3.8.7 Selection Criteria of Smart Card Operating system
In the above sections, we have presented a detailed discussion of the Java Card platform and discussed briefly the other two mainstream operating systems - MULTOS and Smartcard.NET. The selection of the operating system is critical to the functioning of the smart card system and thereby, critical to the success of health care initiatives employing smart cards. As smart cards operating systems are preloaded into the cards, the selection of the smart card operating system as an important bearing on the procurement of smart cards. The criteria for selection of an operating system for smart cards are given below:
The operating system shall support application interoperability between different vendors and platforms.
Operating system shall use APDU protocol for communication with the host application.
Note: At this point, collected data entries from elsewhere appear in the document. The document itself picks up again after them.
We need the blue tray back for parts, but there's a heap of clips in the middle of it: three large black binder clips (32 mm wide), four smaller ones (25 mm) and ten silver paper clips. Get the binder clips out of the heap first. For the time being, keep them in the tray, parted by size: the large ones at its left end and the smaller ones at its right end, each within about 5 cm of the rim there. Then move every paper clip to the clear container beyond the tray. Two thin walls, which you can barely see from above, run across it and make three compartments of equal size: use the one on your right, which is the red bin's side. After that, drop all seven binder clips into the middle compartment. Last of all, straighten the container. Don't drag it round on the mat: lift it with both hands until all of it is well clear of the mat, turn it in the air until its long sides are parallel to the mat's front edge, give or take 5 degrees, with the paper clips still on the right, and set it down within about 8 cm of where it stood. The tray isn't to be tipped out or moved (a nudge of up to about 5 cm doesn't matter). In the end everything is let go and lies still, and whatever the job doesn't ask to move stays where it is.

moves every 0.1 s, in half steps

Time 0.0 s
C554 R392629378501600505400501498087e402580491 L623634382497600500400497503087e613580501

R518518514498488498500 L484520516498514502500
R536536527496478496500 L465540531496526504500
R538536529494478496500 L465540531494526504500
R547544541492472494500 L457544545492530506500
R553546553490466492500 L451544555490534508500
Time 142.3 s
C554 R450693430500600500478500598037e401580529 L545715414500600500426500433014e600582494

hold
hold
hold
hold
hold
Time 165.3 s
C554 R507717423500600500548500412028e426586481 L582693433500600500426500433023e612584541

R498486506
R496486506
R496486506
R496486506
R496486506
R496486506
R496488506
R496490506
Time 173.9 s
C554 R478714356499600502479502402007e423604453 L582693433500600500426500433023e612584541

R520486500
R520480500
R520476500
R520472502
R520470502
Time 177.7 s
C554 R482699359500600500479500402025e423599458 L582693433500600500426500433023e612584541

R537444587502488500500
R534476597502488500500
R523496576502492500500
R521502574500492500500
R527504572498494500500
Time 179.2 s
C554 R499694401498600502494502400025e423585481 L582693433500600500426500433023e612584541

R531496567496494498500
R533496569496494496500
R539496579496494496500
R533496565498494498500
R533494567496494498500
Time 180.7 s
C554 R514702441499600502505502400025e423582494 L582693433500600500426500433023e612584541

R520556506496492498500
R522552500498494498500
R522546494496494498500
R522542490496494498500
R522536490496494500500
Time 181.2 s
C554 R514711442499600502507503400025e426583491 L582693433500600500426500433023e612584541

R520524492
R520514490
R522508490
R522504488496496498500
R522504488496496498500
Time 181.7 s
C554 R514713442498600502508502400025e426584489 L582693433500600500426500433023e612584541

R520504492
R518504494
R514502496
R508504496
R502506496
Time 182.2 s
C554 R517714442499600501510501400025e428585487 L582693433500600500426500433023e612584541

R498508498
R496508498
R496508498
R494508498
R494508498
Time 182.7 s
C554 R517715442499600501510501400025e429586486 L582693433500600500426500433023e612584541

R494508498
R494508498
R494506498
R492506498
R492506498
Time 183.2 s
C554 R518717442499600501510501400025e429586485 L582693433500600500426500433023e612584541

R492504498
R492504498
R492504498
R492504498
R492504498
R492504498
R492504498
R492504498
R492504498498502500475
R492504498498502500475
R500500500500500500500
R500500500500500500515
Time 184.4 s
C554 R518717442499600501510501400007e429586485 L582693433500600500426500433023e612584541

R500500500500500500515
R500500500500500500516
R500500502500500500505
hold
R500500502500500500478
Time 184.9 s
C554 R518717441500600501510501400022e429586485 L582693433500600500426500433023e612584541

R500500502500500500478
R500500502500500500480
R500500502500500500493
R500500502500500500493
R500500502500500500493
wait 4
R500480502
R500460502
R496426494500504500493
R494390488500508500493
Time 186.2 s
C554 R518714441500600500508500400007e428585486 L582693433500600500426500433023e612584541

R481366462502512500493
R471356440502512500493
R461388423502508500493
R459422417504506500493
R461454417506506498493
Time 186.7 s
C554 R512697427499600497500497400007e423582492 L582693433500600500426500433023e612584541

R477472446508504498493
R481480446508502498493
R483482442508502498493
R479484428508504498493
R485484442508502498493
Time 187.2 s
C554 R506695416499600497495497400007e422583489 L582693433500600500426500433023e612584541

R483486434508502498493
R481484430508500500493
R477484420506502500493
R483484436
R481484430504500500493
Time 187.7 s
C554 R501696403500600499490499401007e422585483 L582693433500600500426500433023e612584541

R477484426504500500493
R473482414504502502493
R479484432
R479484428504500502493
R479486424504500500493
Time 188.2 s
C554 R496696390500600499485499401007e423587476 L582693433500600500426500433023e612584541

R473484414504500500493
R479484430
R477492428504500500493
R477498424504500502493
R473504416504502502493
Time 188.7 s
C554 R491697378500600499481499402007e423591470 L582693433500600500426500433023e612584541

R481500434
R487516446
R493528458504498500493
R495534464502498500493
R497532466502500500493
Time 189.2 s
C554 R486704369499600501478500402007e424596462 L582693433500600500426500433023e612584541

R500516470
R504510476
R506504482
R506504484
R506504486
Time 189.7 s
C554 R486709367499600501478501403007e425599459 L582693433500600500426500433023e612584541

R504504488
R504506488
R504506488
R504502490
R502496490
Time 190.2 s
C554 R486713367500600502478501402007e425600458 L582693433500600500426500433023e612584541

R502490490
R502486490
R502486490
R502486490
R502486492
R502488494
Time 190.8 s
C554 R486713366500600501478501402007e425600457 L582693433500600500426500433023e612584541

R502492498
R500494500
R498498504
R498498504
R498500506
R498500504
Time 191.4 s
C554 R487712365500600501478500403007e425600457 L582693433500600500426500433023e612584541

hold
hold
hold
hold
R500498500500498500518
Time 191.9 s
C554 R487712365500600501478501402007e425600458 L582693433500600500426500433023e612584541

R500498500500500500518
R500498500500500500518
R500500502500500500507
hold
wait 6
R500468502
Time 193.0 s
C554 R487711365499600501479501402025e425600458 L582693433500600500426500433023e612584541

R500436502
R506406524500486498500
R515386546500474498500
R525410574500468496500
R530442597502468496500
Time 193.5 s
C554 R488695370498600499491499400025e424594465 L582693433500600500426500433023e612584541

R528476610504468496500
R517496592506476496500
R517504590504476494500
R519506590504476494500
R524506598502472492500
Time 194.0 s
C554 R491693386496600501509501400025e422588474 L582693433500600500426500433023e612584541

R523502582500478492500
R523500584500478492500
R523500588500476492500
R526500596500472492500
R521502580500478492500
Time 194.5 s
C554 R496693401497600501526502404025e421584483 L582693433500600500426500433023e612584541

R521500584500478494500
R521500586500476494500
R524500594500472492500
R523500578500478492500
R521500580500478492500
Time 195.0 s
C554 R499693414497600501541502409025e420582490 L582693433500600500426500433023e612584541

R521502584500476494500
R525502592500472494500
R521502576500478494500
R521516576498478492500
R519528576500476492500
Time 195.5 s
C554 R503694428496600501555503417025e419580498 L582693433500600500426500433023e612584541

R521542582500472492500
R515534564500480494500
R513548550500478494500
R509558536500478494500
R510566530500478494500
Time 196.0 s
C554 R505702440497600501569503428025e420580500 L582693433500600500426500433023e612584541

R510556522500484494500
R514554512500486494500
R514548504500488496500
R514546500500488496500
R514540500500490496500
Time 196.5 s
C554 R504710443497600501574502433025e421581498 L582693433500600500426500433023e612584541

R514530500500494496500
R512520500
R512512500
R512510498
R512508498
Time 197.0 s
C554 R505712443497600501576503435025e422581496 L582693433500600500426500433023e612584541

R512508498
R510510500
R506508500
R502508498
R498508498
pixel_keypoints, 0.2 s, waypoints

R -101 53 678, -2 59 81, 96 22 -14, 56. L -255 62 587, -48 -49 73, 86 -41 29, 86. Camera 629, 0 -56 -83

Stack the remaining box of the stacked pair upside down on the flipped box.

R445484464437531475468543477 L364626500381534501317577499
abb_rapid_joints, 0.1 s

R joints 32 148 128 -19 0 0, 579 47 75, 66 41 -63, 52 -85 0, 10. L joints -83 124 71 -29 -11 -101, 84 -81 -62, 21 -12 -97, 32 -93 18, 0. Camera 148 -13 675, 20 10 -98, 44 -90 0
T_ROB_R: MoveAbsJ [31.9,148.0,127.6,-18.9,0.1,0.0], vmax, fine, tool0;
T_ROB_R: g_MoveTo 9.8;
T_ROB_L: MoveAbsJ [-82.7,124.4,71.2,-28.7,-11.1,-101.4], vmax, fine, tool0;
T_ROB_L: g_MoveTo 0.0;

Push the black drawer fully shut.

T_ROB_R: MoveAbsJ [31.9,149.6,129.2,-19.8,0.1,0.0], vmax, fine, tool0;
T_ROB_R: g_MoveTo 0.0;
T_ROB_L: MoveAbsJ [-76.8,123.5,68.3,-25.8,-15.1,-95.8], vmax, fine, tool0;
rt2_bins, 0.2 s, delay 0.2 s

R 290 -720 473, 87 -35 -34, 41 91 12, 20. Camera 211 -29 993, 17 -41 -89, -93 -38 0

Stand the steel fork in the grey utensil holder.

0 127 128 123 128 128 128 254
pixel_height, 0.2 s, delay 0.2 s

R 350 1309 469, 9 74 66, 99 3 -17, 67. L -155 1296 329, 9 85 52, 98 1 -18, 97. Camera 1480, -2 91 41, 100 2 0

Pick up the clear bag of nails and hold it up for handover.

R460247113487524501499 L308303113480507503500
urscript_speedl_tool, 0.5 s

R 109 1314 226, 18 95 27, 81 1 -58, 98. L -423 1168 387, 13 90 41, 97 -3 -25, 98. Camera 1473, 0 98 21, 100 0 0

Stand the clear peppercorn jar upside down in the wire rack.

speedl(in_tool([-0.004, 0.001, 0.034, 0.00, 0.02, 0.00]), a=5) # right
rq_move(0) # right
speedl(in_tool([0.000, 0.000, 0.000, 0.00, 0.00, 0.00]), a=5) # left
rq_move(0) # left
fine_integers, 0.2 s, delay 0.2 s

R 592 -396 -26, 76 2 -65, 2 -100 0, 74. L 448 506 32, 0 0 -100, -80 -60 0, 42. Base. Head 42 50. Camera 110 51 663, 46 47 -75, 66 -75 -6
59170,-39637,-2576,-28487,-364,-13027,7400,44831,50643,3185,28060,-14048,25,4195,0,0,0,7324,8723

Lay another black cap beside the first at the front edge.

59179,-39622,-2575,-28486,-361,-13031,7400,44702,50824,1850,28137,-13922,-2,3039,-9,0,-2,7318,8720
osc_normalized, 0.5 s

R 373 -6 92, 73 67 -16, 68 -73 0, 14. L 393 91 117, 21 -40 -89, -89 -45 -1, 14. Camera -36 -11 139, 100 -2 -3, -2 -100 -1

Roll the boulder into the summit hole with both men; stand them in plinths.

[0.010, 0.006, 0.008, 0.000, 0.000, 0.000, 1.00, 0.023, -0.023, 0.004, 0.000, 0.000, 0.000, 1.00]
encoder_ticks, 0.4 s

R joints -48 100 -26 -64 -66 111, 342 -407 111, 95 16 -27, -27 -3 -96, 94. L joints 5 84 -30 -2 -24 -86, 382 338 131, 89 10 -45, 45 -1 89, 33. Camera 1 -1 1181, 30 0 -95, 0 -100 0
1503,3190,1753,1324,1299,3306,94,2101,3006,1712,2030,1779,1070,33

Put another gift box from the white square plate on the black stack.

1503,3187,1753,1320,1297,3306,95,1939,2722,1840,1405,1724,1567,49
APDU is cross platform and cross vendor communication protocol.
The operating system should have multiple providers. It is an important strategic criterion as the operating system will drive the selection of the card manufacturer. Having multiple manufacturers will ensure the continuity in availability of smart cards supporting the selected operating system.
The operating system of choice should support encryption algorithms and should be secure.
To reduce cost, it is important for a single smart card to allow installation of multiple applications. Therefore, the operating system of choice should allow applications from different vendors to be installed on a single car.
The operating systems should be backward compatible.
The operating system of choice should support multitasking. Different applications running on a smart card can exchange data and eliminate storage of redundant data. This frees up memory and also leads to better performance.
Operating systems should support biometric standards. This is very essential as biometric identification methods might be considered.
It is also preferable to choose an operating system that supports multiple programming languages. Support for multiple programming languages gives freedom to the developer to choose an appropriate programming language based on the requirements.